Khan was bitten in the right front paw by a king brown snake, the most widespread and largest venomous snake in Australia. Brown snakes are notorious for their savage attacks, but Khan was lucky: He pulled away and ran inside, where he collapsed. After gathering her daughter, Catherine rushed Khan to the hospital, where he was given an antivenin and quickly recovered.

Brown snakes account for about half of Australia’s snake-related deaths, and apparently local hospitals keep plenty of antivenin on hand. (So, no worries, mate!)

Afterward, the Australian media, including the morning talk shows, inundated the Svilicic household with calls, wanting to hear the story firsthand.

It was overwhelming, but Catherine understood why.

“He saved [Charlotte’s] life by risking his own,” she said. Plus, not every altruistic hero is a formerly abused dog. “From now on, he’s Khan the Wonder Dog. Khan’s a star.”

The kicker? The kennel owner, Khan’s breeder, said that Khan’s grandfather once did the same thing.

ALL INDIANA JONES NEEDS IS A DOG
Indiana Jones is one tough archeologist. Nazis? Poison darts? Burning zeppelins? No problem. But snakes? They are the one thing this notorious ophidiophobic can’t stand.

If only Indy would bring along a dog. Stories of dogs protecting people, especially children, from snakes are so common that they might be the most prevalent type of life-saving animal rescue. Perhaps it’s a matter of circumstance, since snakes often live near humans, or perhaps dogs just share Dr. Jones’s feelings on the matter.

In any case, snake stories illustrate, time and again, that dogs will deliberately put themselves in harm’s way to save a person, since when it comes to snakes, dogs often pay a price for their heroism.

Consider this small sampling (in which, by the way, all the dogs survived):

Image In 2003, in Hudson, Florida, Fran Oreto’s seven-year-old golden retriever Brutis saved her two young grandchildren, age two and four, by grabbing a writhing, biting sixteen-inch coral snake in its mouth as the snake slithered in the backyard grass near the kids.

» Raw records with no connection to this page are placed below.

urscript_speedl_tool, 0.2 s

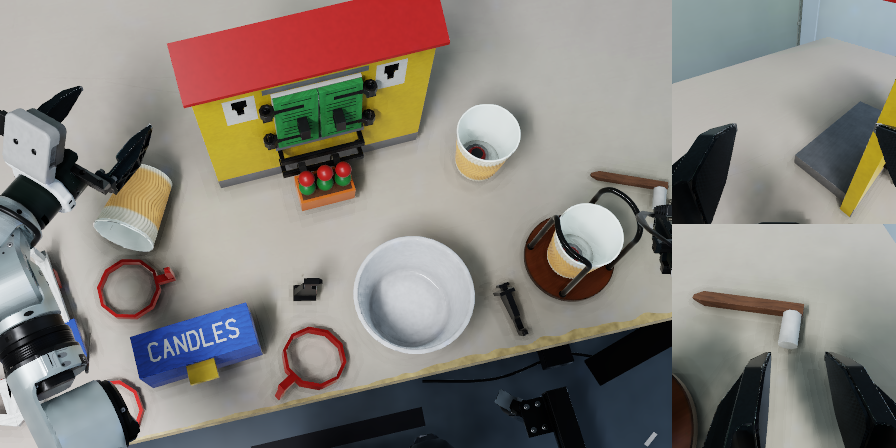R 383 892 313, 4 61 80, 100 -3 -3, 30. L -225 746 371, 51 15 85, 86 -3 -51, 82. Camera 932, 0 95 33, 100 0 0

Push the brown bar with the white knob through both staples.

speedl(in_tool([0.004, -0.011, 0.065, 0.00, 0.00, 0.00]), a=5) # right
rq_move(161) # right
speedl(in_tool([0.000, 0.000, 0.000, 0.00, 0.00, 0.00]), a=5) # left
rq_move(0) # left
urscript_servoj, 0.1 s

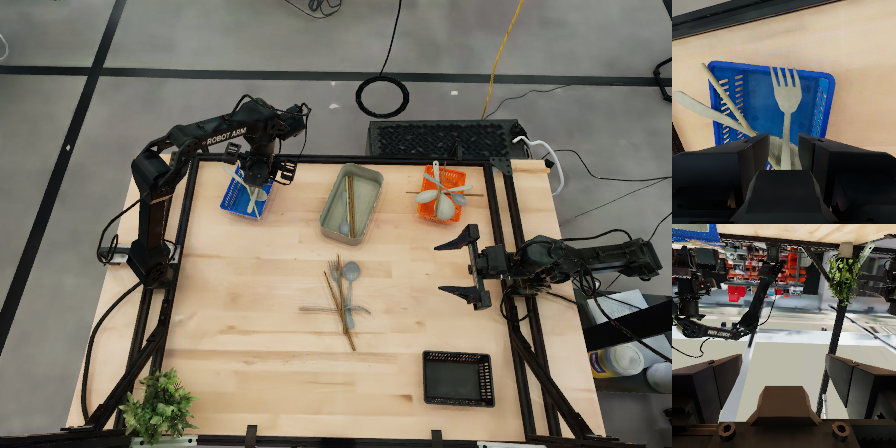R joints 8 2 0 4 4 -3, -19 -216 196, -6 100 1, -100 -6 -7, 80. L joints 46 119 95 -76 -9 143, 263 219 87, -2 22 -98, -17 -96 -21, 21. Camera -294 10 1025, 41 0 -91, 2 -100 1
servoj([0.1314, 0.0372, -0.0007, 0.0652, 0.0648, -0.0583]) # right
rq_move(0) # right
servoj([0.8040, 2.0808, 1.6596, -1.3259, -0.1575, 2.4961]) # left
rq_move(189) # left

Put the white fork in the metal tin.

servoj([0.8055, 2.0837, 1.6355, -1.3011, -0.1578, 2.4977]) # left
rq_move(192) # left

Image In 2007, in Masonville, Colorado, one-year-old Booker West was saved when the family’s ten-month-old Chihuahua, Zoey, raced around a birdbath and in front of the toddler just as a three-foot rattlesnake struck—biting Zoey in the head instead of Booker.

Image In January 2012, near Ipswich, Australia, two young girls went out their front door to play. One girl saw a brown snake coiled beneath the swingset and yelled, “Snake!” Immediately, their Australian cattle dog, River, emerged from the house, attacking and killing the snake despite the bites she received.

Image In June 2013, a husband and wife were hiking in Marin, California, when their thirteen-month-old Anatolian shepherd, Shakira, jumped back and refused to let the wife past. An unseen rattlesnake sat right where the wife was about to step. Wisely, Shakira neither barked nor attacked, allowing the snake to slither away.

Image In August 2013, in Hueco Tanks, Texas, two young sisters were playing in the mud when a hiss and rattle announced an unseen rattlesnake coiling to strike. At that moment, the family’s ten-pound Chihuahua-poodle mix, Psycho, ran in between and took the strike in the face.